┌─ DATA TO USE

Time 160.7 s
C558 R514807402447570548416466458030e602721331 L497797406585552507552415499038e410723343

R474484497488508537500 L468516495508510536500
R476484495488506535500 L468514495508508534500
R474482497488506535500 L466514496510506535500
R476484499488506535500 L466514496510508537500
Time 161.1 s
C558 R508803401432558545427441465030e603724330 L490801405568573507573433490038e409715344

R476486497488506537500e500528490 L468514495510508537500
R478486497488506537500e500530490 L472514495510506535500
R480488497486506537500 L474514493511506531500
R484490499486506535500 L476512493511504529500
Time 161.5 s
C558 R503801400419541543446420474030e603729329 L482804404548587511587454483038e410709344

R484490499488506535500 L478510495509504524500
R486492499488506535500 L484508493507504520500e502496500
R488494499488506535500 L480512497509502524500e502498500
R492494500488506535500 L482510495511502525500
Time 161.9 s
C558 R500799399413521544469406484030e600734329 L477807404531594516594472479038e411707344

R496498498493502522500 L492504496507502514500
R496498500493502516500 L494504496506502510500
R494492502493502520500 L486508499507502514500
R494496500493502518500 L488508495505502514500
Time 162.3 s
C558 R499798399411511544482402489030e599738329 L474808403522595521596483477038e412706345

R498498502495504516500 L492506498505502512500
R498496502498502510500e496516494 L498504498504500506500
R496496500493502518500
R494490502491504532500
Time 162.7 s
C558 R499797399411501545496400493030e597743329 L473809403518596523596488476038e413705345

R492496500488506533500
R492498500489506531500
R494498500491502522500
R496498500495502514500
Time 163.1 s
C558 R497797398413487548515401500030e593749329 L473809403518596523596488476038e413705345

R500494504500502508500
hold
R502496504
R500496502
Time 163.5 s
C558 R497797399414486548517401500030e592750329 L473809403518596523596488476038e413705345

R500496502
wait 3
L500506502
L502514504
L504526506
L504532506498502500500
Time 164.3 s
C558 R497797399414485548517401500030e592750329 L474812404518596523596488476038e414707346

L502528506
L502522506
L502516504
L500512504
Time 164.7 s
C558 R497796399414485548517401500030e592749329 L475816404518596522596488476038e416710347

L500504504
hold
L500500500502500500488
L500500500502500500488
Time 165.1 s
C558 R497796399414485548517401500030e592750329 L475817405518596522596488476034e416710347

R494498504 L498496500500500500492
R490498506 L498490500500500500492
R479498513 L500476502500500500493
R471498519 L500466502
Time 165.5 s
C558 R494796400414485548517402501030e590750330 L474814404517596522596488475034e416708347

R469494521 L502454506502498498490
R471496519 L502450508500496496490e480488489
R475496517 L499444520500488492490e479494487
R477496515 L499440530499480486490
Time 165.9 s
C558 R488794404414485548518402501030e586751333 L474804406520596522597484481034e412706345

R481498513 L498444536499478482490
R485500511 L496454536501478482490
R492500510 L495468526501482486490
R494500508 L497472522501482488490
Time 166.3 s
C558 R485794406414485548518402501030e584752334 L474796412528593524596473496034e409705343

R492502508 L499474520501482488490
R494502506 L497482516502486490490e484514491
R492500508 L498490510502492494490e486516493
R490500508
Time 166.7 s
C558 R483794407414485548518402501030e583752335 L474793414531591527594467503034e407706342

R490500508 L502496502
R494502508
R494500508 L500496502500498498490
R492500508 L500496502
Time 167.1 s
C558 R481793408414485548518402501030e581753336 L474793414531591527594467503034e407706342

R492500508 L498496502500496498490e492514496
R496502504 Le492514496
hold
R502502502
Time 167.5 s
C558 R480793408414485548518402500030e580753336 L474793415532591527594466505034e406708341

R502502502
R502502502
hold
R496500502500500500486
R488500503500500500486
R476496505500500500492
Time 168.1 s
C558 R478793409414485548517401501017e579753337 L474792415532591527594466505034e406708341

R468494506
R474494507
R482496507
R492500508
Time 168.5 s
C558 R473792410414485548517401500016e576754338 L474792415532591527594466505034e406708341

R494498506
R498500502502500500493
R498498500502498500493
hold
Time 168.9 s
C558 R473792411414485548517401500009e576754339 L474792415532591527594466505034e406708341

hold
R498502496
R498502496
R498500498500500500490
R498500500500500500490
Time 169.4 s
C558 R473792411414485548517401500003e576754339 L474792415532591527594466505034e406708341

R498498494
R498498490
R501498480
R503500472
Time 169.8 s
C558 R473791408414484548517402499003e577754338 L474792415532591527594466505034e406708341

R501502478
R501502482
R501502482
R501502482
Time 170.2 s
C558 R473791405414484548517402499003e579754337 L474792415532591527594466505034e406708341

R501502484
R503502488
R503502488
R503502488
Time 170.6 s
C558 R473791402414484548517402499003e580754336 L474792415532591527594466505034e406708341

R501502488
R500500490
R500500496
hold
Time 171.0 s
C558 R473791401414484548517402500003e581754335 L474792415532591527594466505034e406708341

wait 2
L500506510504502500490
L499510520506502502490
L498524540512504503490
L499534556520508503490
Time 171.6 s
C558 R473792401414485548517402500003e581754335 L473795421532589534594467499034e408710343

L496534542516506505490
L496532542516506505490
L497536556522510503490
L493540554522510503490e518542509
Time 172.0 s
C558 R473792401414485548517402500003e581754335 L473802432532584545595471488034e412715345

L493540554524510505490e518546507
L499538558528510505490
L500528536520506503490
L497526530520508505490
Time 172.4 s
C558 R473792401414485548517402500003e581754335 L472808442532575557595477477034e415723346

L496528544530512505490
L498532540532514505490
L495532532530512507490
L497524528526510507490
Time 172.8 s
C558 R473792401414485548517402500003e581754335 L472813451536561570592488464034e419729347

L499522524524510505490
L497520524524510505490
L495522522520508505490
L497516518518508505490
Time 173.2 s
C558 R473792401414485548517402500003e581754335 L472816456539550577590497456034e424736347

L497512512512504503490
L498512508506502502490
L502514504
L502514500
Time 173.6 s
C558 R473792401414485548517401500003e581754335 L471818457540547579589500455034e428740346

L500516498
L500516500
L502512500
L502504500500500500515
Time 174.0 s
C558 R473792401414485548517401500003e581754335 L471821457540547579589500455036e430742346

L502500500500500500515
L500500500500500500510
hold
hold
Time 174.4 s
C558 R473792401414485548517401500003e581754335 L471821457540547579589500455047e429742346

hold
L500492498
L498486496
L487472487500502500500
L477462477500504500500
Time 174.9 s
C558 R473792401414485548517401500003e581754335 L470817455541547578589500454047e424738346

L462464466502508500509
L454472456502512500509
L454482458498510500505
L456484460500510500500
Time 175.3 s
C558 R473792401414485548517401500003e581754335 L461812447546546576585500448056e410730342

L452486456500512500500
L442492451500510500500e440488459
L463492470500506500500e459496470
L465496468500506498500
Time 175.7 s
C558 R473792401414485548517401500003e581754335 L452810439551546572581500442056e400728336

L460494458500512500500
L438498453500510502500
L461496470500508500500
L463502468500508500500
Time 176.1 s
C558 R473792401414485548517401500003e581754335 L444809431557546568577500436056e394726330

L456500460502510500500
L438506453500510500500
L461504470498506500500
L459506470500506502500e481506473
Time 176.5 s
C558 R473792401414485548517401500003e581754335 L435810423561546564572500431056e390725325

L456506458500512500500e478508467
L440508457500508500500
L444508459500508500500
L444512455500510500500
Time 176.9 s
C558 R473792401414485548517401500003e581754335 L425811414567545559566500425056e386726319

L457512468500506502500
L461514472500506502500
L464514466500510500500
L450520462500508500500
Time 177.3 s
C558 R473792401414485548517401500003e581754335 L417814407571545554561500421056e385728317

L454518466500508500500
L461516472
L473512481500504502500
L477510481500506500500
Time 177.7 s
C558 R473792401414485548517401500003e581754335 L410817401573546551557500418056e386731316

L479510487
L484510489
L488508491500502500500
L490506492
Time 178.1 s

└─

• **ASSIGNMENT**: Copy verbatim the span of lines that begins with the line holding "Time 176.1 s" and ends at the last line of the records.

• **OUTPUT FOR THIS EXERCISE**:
Time 176.1 s
C558 R473792401414485548517401500003e581754335 L444809431557546568577500436056e394726330

L456500460502510500500
L438506453500510500500
L461504470498506500500
L459506470500506502500e481506473
Time 176.5 s
C558 R473792401414485548517401500003e581754335 L435810423561546564572500431056e390725325

L456506458500512500500e478508467
L440508457500508500500
L444508459500508500500
L444512455500510500500
Time 176.9 s
C558 R473792401414485548517401500003e581754335 L425811414567545559566500425056e386726319

L457512468500506502500
L461514472500506502500
L464514466500510500500
L450520462500508500500
Time 177.3 s
C558 R473792401414485548517401500003e581754335 L417814407571545554561500421056e385728317

L454518466500508500500
L461516472
L473512481500504502500
L477510481500506500500
Time 177.7 s
C558 R473792401414485548517401500003e581754335 L410817401573546551557500418056e386731316

L479510487
L484510489
L488508491500502500500
L490506492
Time 178.1 s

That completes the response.